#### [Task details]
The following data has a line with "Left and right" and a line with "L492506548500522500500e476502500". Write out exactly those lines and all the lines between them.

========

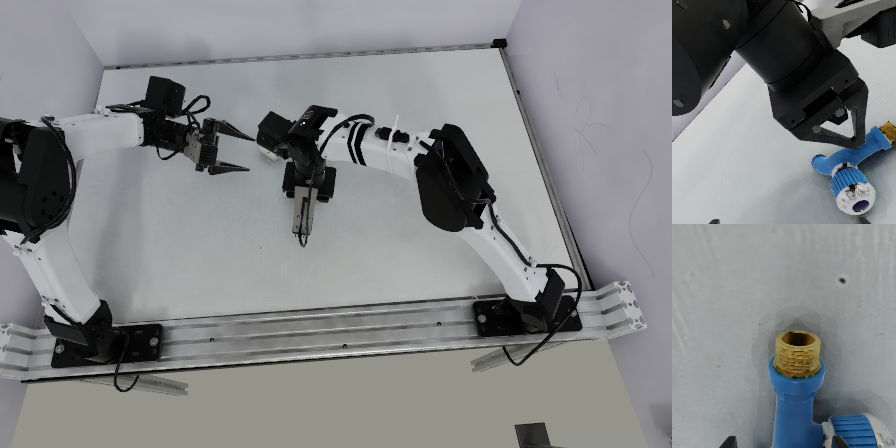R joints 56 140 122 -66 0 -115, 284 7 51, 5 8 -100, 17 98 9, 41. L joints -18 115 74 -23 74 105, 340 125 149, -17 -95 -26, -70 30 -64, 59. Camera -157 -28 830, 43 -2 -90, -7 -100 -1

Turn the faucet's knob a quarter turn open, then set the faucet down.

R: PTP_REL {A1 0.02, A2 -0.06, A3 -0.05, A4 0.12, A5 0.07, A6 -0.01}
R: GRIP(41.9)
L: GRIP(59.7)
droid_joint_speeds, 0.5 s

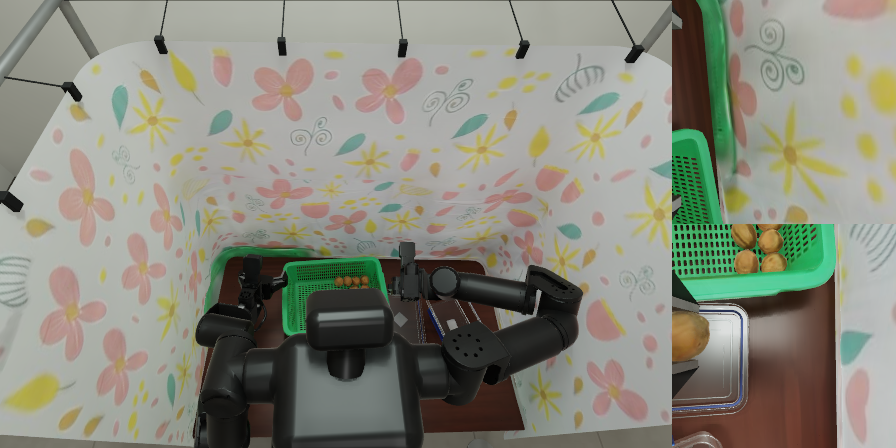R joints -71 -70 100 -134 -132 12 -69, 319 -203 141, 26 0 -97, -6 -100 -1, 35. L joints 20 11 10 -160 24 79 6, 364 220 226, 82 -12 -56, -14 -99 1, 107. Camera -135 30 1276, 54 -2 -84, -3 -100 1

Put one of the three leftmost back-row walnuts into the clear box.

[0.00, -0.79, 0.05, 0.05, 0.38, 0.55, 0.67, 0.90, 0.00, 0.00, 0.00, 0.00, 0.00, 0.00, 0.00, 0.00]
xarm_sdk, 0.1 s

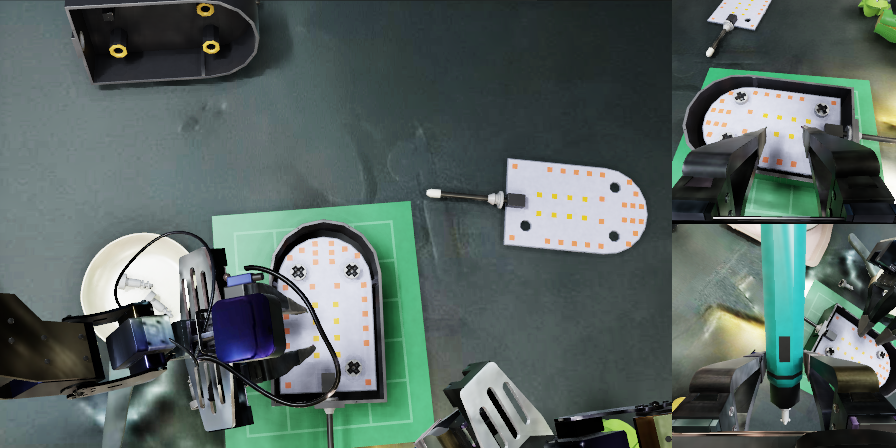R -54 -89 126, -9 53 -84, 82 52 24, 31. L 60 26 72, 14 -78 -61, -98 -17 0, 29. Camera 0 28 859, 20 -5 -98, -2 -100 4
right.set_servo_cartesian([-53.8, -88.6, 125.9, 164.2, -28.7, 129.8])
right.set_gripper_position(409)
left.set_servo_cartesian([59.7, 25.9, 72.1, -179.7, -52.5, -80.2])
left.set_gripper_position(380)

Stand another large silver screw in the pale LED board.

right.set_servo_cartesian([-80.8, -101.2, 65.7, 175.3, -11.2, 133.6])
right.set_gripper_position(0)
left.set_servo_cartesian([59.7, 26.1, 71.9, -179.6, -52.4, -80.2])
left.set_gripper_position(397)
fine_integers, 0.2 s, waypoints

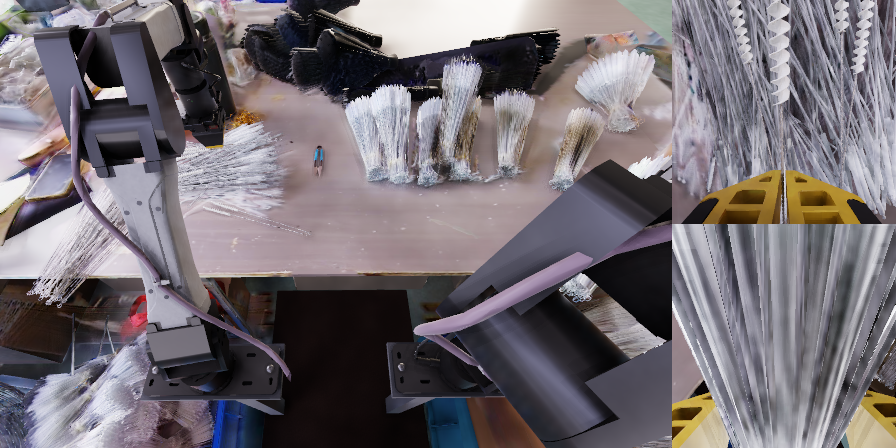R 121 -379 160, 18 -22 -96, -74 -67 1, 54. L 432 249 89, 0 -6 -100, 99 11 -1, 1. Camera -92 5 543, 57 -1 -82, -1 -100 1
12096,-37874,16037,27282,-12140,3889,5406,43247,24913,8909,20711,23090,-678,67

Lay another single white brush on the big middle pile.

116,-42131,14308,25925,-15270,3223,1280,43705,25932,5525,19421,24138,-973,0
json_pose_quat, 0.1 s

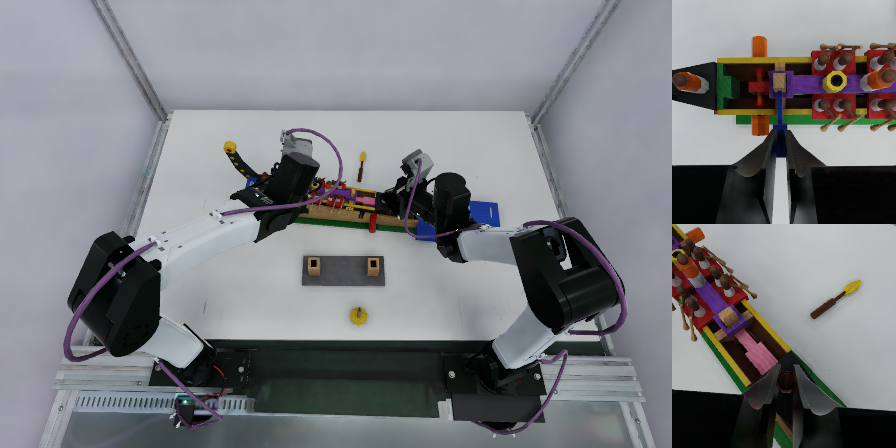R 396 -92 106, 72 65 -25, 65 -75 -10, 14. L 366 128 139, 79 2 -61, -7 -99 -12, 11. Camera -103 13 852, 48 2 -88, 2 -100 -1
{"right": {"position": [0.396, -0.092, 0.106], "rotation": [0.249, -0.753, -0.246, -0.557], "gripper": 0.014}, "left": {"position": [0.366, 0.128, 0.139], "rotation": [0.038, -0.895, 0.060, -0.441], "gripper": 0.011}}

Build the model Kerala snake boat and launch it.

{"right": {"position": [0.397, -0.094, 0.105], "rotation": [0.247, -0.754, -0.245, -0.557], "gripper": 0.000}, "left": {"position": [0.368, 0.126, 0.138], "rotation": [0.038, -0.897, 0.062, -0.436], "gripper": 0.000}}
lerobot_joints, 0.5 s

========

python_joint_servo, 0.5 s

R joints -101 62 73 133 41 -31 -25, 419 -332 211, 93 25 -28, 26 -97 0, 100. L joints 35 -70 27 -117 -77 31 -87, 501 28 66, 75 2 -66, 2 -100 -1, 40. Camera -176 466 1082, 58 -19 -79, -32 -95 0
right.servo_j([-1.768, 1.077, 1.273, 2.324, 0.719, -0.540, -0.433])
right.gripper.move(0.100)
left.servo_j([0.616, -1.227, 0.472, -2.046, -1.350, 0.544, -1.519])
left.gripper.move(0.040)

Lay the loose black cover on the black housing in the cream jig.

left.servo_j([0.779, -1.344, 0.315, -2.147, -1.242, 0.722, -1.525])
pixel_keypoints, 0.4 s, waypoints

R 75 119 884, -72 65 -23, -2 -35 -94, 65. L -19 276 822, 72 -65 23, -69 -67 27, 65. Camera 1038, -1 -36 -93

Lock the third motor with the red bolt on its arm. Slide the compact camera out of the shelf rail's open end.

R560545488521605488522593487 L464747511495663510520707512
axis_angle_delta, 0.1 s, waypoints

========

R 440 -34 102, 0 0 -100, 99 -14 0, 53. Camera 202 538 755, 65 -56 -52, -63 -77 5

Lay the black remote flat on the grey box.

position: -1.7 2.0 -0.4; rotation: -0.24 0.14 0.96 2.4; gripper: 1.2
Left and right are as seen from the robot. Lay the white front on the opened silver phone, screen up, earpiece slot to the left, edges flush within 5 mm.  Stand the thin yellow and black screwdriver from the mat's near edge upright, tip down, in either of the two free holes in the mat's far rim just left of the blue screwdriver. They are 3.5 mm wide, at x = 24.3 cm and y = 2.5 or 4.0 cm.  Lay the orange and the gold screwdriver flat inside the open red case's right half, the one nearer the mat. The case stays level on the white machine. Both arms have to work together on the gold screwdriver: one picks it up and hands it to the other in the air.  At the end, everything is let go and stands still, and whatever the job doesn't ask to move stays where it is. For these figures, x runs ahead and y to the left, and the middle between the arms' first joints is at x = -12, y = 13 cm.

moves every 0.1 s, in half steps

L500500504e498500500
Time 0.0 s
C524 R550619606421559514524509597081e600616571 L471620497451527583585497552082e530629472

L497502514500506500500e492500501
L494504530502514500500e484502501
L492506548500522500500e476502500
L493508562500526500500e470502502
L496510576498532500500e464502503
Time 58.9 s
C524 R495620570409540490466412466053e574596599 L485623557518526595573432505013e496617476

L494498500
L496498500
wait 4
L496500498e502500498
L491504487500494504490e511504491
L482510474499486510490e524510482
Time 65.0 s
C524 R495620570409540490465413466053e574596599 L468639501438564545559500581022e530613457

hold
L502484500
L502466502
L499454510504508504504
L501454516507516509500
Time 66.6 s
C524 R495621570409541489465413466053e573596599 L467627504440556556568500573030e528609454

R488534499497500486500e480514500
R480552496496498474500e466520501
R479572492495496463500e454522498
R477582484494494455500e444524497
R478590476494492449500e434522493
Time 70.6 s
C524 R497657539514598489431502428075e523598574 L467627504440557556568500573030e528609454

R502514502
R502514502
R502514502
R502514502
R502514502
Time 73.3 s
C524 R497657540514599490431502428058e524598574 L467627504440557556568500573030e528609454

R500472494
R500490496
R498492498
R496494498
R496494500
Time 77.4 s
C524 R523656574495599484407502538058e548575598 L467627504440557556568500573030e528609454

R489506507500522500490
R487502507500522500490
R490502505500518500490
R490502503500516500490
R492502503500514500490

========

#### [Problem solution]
Left and right are as seen from the robot. Lay the white front on the opened silver phone, screen up, earpiece slot to the left, edges flush within 5 mm.  Stand the thin yellow and black screwdriver from the mat's near edge upright, tip down, in either of the two free holes in the mat's far rim just left of the blue screwdriver. They are 3.5 mm wide, at x = 24.3 cm and y = 2.5 or 4.0 cm.  Lay the orange and the gold screwdriver flat inside the open red case's right half, the one nearer the mat. The case stays level on the white machine. Both arms have to work together on the gold screwdriver: one picks it up and hands it to the other in the air.  At the end, everything is let go and stands still, and whatever the job doesn't ask to move stays where it is. For these figures, x runs ahead and y to the left, and the middle between the arms' first joints is at x = -12, y = 13 cm.

moves every 0.1 s, in half steps

L500500504e498500500
Time 0.0 s
C524 R550619606421559514524509597081e600616571 L471620497451527583585497552082e530629472

L497502514500506500500e492500501
L494504530502514500500e484502501
L492506548500522500500e476502500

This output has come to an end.